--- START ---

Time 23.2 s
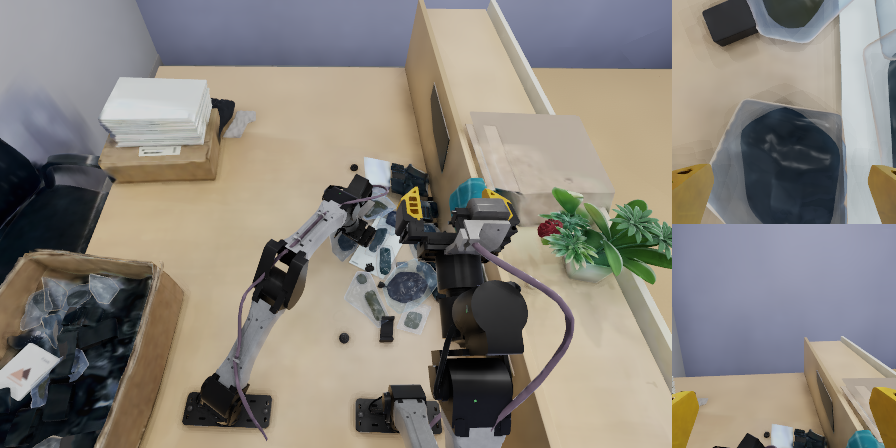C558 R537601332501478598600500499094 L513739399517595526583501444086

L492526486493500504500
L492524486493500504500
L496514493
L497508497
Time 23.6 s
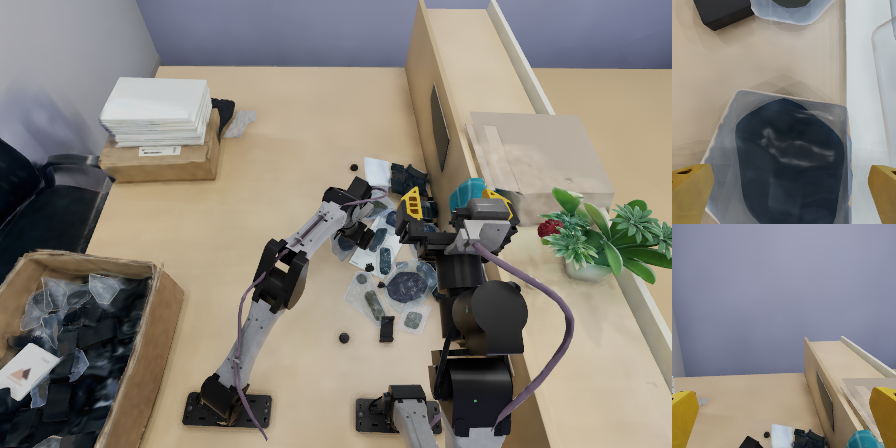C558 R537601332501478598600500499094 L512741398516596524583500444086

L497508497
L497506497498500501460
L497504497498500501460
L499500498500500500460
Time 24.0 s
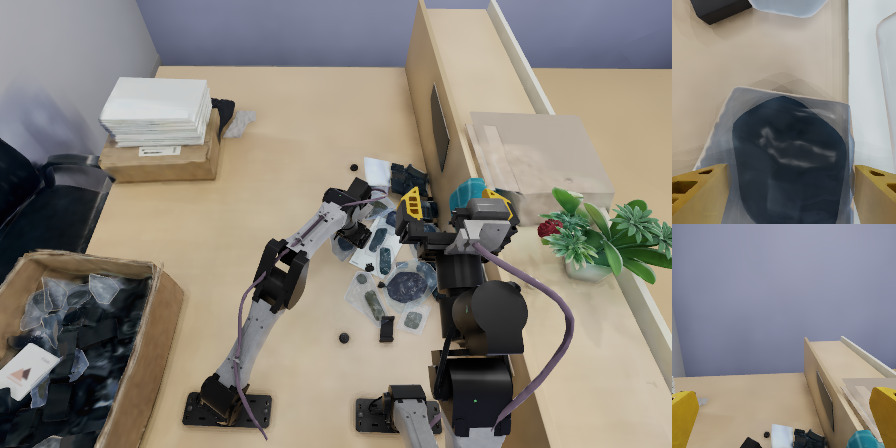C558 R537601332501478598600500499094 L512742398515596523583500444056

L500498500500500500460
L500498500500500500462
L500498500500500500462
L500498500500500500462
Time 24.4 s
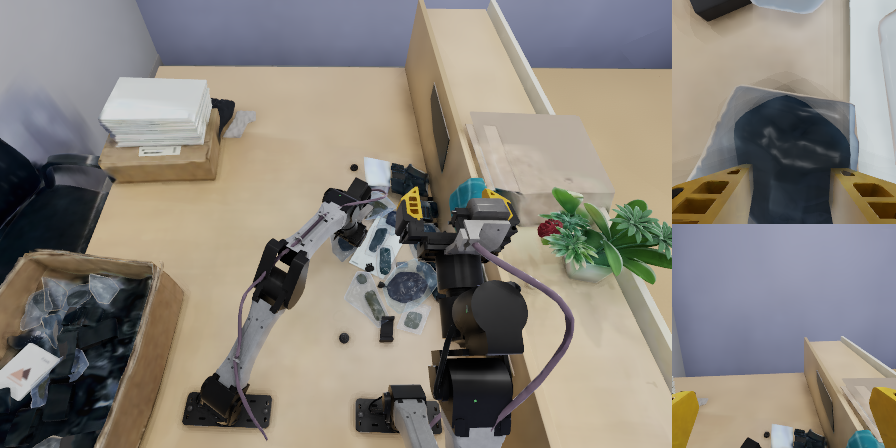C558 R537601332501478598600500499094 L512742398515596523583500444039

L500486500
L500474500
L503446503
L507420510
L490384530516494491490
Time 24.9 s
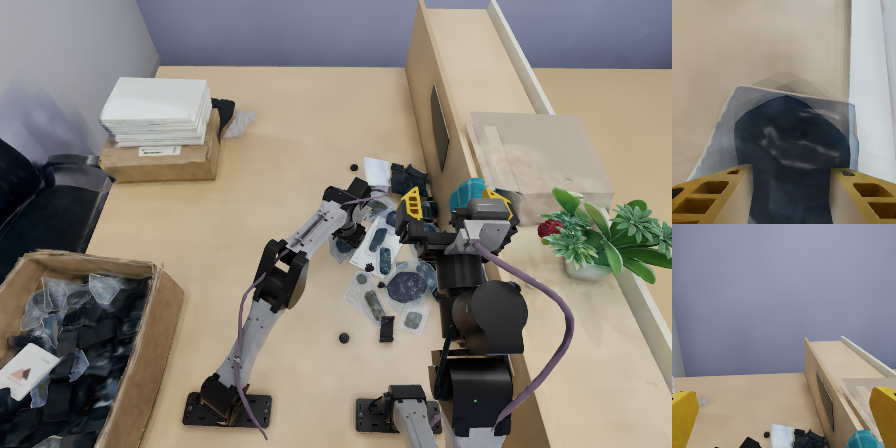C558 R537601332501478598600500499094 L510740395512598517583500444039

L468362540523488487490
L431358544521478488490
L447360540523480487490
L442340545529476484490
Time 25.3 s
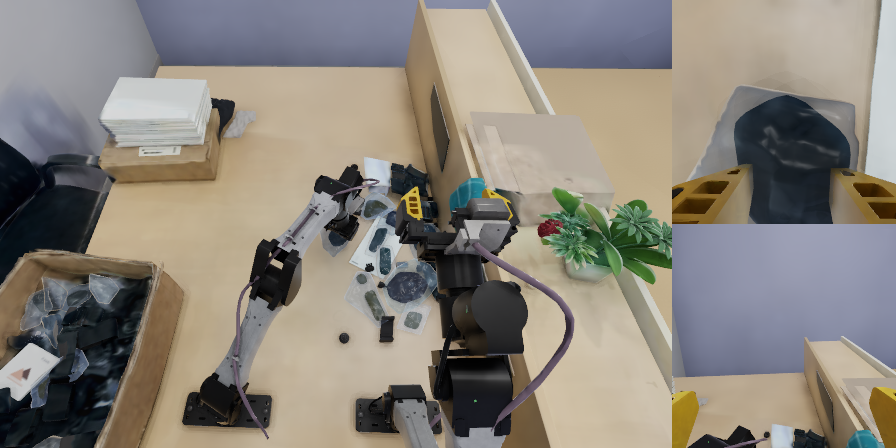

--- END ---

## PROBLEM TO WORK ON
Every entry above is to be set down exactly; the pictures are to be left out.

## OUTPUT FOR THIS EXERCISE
Time 23.2 s
C558 R537601332501478598600500499094 L513739399517595526583501444086

L492526486493500504500
L492524486493500504500
L496514493
L497508497
Time 23.6 s
C558 R537601332501478598600500499094 L512741398516596524583500444086

L497508497
L497506497498500501460
L497504497498500501460
L499500498500500500460
Time 24.0 s
C558 R537601332501478598600500499094 L512742398515596523583500444056

L500498500500500500460
L500498500500500500462
L500498500500500500462
L500498500500500500462
Time 24.4 s
C558 R537601332501478598600500499094 L512742398515596523583500444039

L500486500
L500474500
L503446503
L507420510
L490384530516494491490
Time 24.9 s
C558 R537601332501478598600500499094 L510740395512598517583500444039

L468362540523488487490
L431358544521478488490
L447360540523480487490
L442340545529476484490
Time 25.3 s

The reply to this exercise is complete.